What’s the Word Count?

An oddity in today’s publishing industry is that the number of words used in a manuscript is what matters in the first selection. Publishers want novels by debutants to be of 80,000 to 120,000 words. I realise that this makes some sense in some instances, but what many great novels we would be missing had the rule always been applied.
- The Old Man and the Sea by Ernest Hemingway (27,000)
- A Christmas Carol by Charles Dickens (28,000)
- Animal Farm by George Orwell (29,000)
- Of Mice and Men by John Steinbeck (30,000)
- The Lion, the Witch, and the Wardrobe by C.S. Lewis (36,000)
- Fahrenheit 451 by Ray Bradbury (46,000)
- The Great Gatsby by F. Scott Fitzgerald (47,000)
- Slaughterhouse-Five by Kurt Vonnegut (49,000)
- The Bluest Eyes by Toni Morrison (52,000)
- Tortilla Flat by John Steinbeck (55,000)
- The Road by Cormac McCarthy (59,000)
- Lord of the Flies by William Golding (60,000)
- The Sun Also Rises by Ernest Hemingway (68,000)

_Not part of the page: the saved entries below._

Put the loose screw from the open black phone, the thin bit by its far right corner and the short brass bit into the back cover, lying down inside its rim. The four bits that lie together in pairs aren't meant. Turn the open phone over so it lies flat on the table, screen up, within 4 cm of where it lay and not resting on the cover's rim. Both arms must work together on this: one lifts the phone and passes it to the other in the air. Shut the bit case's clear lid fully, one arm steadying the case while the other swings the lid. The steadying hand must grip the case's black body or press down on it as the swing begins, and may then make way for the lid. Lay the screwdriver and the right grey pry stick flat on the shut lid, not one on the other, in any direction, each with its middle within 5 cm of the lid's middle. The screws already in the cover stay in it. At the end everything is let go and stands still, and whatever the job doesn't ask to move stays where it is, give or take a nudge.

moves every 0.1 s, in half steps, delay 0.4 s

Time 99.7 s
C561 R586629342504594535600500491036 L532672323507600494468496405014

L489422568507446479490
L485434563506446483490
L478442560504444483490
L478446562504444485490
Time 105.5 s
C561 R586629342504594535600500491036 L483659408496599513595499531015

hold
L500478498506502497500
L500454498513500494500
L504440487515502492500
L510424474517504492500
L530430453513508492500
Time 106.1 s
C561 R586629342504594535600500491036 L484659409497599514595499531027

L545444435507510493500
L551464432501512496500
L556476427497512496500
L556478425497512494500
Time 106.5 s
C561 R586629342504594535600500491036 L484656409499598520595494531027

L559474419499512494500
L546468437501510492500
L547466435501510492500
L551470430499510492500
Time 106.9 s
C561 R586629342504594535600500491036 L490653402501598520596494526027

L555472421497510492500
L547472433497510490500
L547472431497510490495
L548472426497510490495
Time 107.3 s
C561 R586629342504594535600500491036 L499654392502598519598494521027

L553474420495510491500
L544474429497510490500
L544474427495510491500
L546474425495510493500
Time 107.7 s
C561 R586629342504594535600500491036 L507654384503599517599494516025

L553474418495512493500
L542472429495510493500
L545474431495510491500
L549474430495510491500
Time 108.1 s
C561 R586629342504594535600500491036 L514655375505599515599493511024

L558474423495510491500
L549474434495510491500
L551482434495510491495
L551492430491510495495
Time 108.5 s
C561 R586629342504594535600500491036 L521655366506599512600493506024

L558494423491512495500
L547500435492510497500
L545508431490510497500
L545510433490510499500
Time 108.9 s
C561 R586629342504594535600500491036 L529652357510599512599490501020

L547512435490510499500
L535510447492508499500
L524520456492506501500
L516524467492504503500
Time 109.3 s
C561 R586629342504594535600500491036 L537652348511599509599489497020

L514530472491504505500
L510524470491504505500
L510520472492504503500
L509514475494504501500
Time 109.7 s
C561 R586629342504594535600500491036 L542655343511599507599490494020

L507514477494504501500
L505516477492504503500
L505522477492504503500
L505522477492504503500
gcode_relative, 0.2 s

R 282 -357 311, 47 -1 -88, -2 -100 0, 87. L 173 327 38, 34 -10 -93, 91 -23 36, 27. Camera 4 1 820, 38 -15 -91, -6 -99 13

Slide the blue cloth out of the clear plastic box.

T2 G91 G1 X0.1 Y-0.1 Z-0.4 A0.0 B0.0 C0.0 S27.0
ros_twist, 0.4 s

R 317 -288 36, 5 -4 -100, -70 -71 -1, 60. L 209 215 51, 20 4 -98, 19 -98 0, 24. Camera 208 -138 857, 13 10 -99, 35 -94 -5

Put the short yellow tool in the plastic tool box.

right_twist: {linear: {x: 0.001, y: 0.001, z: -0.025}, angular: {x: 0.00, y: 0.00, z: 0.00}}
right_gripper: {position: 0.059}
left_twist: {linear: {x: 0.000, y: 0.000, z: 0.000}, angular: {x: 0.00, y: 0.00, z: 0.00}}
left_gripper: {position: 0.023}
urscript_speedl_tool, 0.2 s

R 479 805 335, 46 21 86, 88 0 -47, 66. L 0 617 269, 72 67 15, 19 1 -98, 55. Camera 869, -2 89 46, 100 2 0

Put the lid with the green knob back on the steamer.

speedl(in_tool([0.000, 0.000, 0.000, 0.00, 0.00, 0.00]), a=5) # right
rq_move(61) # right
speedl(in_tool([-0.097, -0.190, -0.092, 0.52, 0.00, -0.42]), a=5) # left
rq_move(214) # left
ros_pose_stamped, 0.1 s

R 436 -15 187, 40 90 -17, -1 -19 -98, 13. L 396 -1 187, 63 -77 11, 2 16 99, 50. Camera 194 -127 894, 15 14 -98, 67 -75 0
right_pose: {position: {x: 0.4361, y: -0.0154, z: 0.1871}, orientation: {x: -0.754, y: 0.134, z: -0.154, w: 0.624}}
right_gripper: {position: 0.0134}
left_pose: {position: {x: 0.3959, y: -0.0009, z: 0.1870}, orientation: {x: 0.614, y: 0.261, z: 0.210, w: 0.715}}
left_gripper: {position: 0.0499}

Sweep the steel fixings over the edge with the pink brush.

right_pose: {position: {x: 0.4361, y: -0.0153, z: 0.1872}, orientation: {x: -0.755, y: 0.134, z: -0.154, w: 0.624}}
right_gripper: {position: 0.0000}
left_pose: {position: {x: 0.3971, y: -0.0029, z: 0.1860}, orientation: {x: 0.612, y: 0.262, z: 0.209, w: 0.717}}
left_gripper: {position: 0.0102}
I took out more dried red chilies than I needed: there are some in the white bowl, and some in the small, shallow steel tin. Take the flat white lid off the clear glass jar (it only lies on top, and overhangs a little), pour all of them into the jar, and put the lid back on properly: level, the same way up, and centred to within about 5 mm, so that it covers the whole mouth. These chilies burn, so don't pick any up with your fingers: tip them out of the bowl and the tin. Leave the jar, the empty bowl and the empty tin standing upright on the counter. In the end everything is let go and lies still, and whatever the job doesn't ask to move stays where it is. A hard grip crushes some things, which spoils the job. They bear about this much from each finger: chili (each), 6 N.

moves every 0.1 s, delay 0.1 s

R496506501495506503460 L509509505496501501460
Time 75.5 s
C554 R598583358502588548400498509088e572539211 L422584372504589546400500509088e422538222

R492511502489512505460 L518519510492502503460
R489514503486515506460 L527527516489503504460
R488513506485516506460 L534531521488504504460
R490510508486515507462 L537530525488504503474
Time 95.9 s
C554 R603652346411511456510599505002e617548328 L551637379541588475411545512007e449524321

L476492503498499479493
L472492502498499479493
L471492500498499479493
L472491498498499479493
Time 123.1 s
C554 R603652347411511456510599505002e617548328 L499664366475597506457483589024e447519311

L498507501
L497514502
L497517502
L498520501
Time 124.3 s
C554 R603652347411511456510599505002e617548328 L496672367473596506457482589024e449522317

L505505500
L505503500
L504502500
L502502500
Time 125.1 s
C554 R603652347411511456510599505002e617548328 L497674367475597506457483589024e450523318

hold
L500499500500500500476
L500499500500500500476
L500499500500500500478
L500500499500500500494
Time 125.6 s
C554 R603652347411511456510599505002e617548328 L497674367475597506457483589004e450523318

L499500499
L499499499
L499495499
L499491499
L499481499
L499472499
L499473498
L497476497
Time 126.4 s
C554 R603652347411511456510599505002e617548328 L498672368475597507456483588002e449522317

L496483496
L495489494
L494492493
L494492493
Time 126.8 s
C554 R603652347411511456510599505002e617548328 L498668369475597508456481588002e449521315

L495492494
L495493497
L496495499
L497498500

- The Adventures of Tom Sawyer by Mark Twain (68,000)
- Exit Ghost by Philip Roth (68,000)
- I, Robot by Isaac Asimov (69,000)
- The Remains of the Day by Kazuo Ishiguro (70,000)
- The Catcher in the Rye by J. D. Salinger (73,000)
- This Side of Paradise by F. Scott Fitzgerald (80,000)
- A Farewell to Arms by Ernest Hemingway (83,000)
- 1984 by George Orwell (89,000)
- Beloved by Toni Morrison (95,000)
- The Hobbit by J. R. R. Tolkien (95,000)
- Never Let Me Go by Kazuo Ishiguro (96,000)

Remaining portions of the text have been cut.